C’est aujourd’hui dimanche, et la basilique est comble. De croyants sans doute, et peut-être aussi d’agnostiques venus pour admirer Saint Marc, ce qui est une autre forme de la foi.
Nous sommes entrés avec les quelques touristes du dimanche matin ; nous n’avons le droit de visiter que le musée de la basilique et les étages au-dessus de la foule des fidèles. Mais c’est un plaisir rare de marcher à cette hauteur en profitant de la musique et des chants juste sous la voûte illuminée, si proche, si illustrée, si inspirée.
La lumière entre à flots par des ouvertures pourtant médiocres ; mais la mosaïque d’or reflète chaque rayon et lui offre une réverbération inouïe. Il ya là, dans les courbures circulaires du plafond, quelques personnages bleus et carmin ; on a semé à leurs pieds des lignes de latin pour édifier ceux qui savaient lire. Mais partout l’or flambe – c’est le fond de toutes ces images, c’est le fond de toutes choses. La lumière qui vient de partout nous égare et nous plonge dans une ivresse.

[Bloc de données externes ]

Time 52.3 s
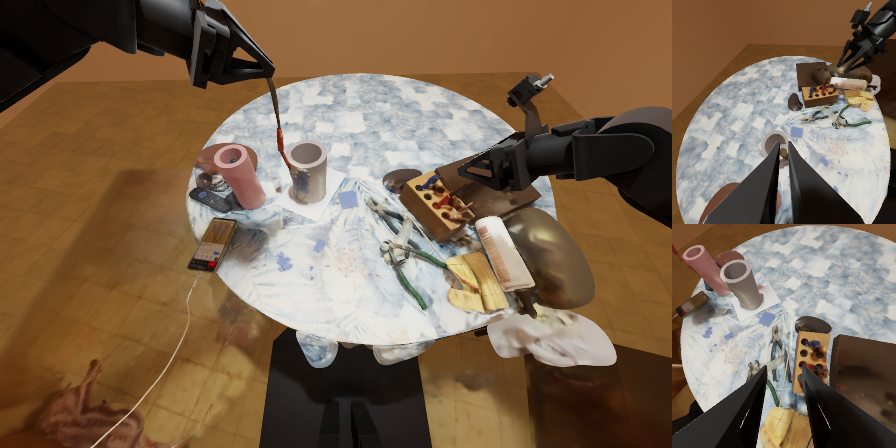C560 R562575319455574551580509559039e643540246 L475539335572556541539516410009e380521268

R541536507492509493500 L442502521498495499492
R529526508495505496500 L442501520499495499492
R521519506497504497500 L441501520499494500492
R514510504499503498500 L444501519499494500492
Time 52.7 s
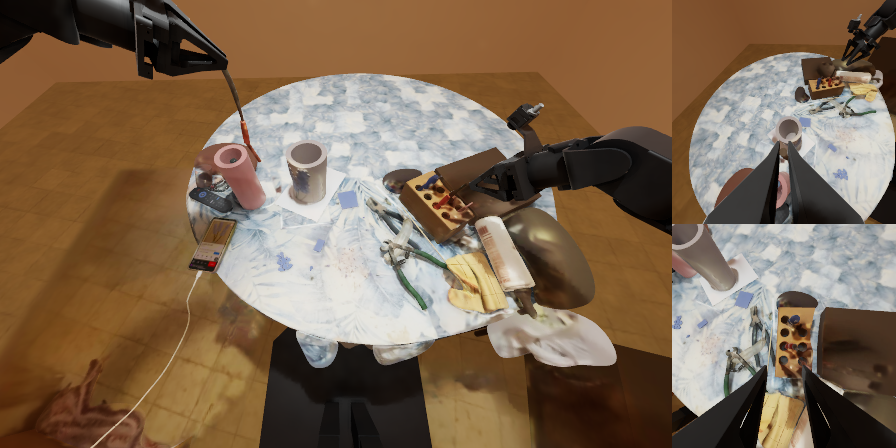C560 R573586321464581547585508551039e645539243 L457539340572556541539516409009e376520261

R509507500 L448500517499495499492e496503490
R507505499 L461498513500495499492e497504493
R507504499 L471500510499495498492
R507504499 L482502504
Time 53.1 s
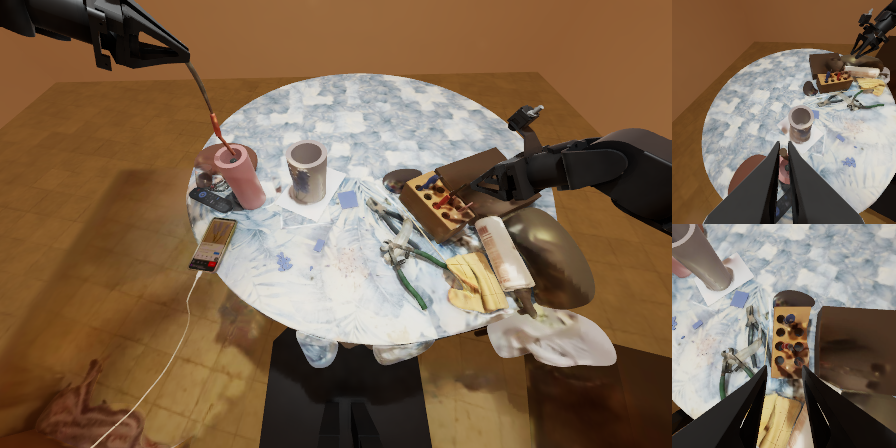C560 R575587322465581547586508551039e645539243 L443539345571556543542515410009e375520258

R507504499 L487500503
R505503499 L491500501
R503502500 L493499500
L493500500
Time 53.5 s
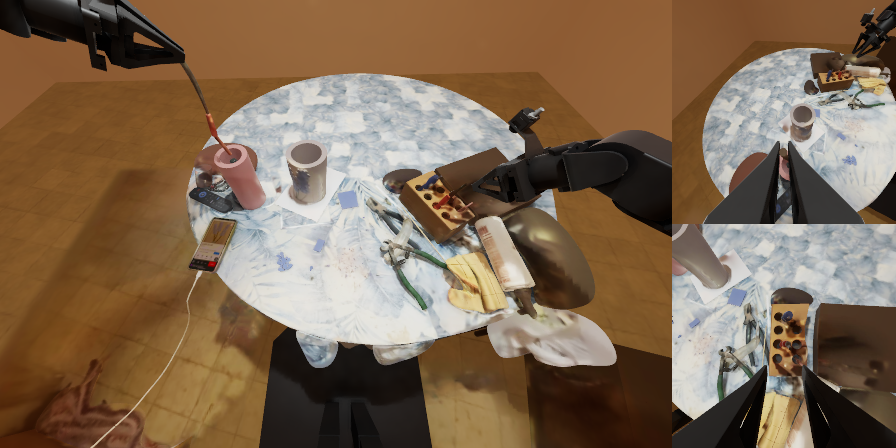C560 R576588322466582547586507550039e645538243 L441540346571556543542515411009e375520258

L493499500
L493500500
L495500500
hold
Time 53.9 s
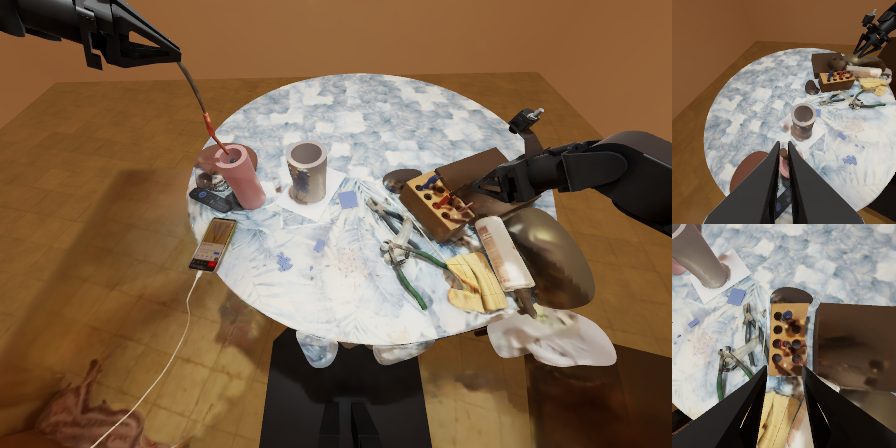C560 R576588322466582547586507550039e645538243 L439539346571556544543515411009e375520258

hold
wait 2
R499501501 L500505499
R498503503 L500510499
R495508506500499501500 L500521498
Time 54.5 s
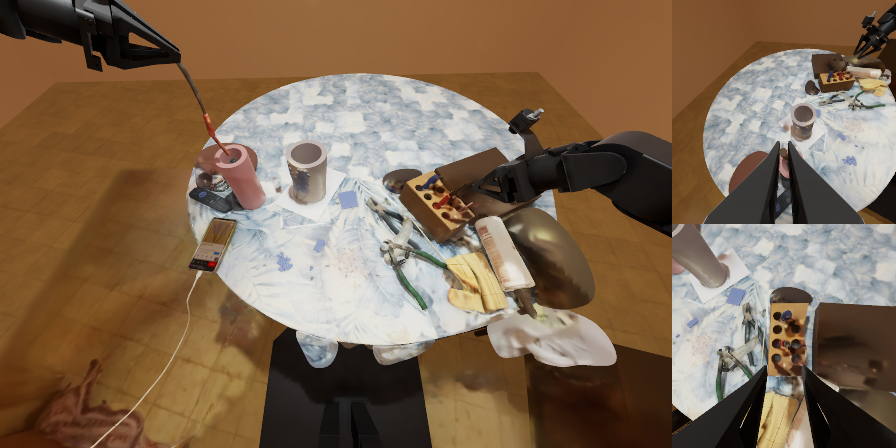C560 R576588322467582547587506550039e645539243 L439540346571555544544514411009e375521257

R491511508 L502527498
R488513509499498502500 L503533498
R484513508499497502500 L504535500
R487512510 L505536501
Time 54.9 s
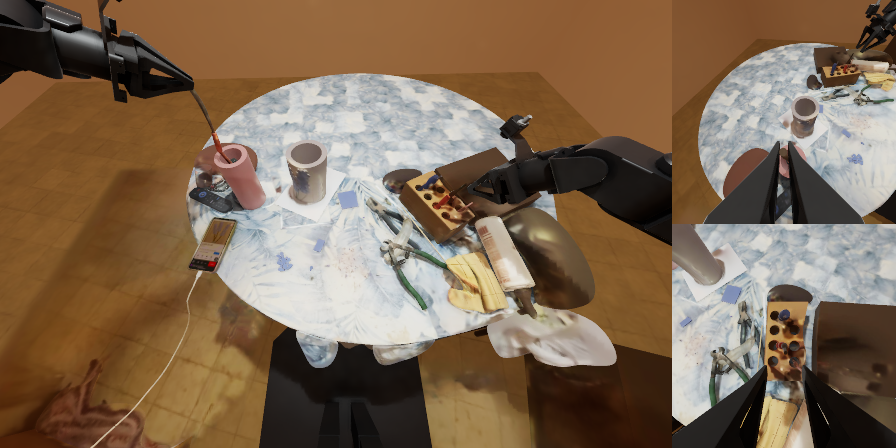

La Sérénissime a construit sa fortune sur le commerce, mais aussi sur la violence. Elle ne s’est jamais embarrassée de scrupules ou de remords. Elle a volé, confisqué, partout où cela était possible. Après Babylone, après Istanbul, elle a construit par la force un empire auquel nous devons beaucoup et qui nous a faits ce que nous sommes.
L’or de sa voûte la plus sacrée n’est pas seulement la plus grande gloire de Venise ; c’est aussi l’élégance, c’est l’esprit, c’est enfin paradoxalement l’humanisme qui nous sont nés de cette richesse.
Nous sommes tous des enfants de Saint Marc.